Cultured HCE cells show various cellular activities—for example, the synthesis of cytoskeletal proteins,8 and active cell spreading and migration as well as those in their wound healing process. Although ICAM-1 is not expressed on normal corneal epithelium, our previous study demonstrated the expression of ICAM-1 on cultured human corneal epithelial (HCE) cells.9 Therefore, there is a possibility that ICAM-1 is expressed preferentially on HCE cells in their active movement. In primary cultured HCE cells obtained from limbal explant, HCE cells overgrow and migrate on culture dishes and form a coherent sheet with an incubation period.10 Therefore, in the present study, we investigated the relation between ICAM-1 expression and corneal epithelial cell movement, using this primary HCE cell culture system to investigate the role of ICAM-1 in cellular dynamics and the mechanism of its function.
HCE cell culture
Human corneas for corneal transplantation were provided by domestic local eye banks in Japan. The residual of corneal tissue after corneal transplantation, consisting of peripheral cornea with limbus, termed a corneal rim, was used in the present study. This study was approved by the ethics committee for human research in Nihon University.

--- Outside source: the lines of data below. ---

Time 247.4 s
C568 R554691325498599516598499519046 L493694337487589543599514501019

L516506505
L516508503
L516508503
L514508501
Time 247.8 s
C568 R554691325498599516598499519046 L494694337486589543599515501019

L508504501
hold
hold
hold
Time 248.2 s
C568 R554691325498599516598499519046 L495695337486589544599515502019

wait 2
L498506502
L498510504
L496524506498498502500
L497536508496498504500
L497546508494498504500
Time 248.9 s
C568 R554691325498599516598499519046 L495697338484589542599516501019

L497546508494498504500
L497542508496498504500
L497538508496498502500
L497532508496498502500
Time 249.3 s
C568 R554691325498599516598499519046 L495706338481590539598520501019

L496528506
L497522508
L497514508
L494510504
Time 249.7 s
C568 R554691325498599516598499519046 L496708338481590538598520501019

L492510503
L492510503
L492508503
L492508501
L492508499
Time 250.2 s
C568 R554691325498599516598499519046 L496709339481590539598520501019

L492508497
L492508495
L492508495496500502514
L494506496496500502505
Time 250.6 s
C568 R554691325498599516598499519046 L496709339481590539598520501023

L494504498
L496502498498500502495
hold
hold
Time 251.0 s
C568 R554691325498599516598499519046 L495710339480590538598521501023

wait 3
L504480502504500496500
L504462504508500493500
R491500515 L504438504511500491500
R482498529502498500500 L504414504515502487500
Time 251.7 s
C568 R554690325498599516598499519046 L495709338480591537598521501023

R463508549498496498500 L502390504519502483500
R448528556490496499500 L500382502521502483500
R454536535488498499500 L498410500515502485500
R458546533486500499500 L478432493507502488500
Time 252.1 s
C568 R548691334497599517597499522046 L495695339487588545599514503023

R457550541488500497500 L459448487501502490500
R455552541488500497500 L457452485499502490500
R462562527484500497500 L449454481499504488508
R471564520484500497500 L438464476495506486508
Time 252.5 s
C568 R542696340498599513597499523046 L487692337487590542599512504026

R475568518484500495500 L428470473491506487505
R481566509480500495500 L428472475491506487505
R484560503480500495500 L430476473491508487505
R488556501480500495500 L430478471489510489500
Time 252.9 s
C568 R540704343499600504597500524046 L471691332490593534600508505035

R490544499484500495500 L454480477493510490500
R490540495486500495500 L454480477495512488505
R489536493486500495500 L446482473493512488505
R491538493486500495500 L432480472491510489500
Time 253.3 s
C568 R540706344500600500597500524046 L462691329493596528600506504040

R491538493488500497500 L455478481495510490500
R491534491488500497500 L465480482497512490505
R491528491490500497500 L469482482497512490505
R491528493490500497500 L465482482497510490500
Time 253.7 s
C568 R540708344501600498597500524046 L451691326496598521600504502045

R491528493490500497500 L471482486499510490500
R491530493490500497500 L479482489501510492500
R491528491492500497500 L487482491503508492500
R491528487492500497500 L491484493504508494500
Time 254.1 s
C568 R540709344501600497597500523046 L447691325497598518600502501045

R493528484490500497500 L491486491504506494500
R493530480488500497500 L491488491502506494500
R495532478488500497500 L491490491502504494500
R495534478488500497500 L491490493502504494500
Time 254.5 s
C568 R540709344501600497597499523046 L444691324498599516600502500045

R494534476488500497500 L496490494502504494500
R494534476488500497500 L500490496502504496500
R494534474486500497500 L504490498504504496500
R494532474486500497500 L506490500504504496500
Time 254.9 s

The corneal rim was dissected along the stromal lamella and the upper portion with epithelium was cut into 16 blocks. Each block was used as a limbal explant in this study. Each explant was placed epithelial side up on a chamber slide (Laboratory-Tek 2 well Permanox Slide, 177429; Nunc, Naperville, IL, USA) and left covered for approximately 15 minutes until the explant attached firmly to the slide. Then, 2 ml of modified supplemental hormonal epithelial medium (SHEM) was added to each chamber, followed by incubation at 37°C under 5% carbon dioxide. Modified SHEM consisted of Ham’s F12 and Dulbecco’s modified Eagle medium (DMEM; 1:1; Gibco BRL, Grand Island, NY, USA) containing mouse epidermal growth factor (10 ng/ml), bovine insulin (5 μg/ml; Gibco BRL), cholera toxin (0.1 μg/ml), dimethylsulfoxide (0.5%; Sigma, St Louis, MO, USA), gentamicin (40 μg/ml; Schering-Plough, Osaka, Japan), penicillin G (100 U/ml; Banyu Pharmaceutical, Tokyo, Japan), and 10% fetal bovine serum (FBS, Gibco BRL). The medium was changed every 3 days. Outgrowing cells from explants were confirmed as epithelial cells by epithelial keratin expression, and contamination by Langerhans cells or corneal stromal cells was excluded by the previously described method.11
Treatment of HCE cells of epithelial outgrowths with proinflammatory cytokines and a protein kinase C inhibitor
Some epithelial outgrowths on wells of the chamber slides were treated with either recombinant human IFN-γ (1000 U/ml) or TNF-α (2000 U/ml; Genzyme, Cambridge, MA, USA) for 3 days and stained by immunoperoxidase technique (described in a later section). A portion of the epithelial outgrowths was treated with calphostin C (Sigma), a specific PKC inhibitor, at concentrations ranging from 0 to 4 μmol for 1 hour, then washed with medium thoroughly, followed by incubation with modified SHEM for 2 days just before immunostaining.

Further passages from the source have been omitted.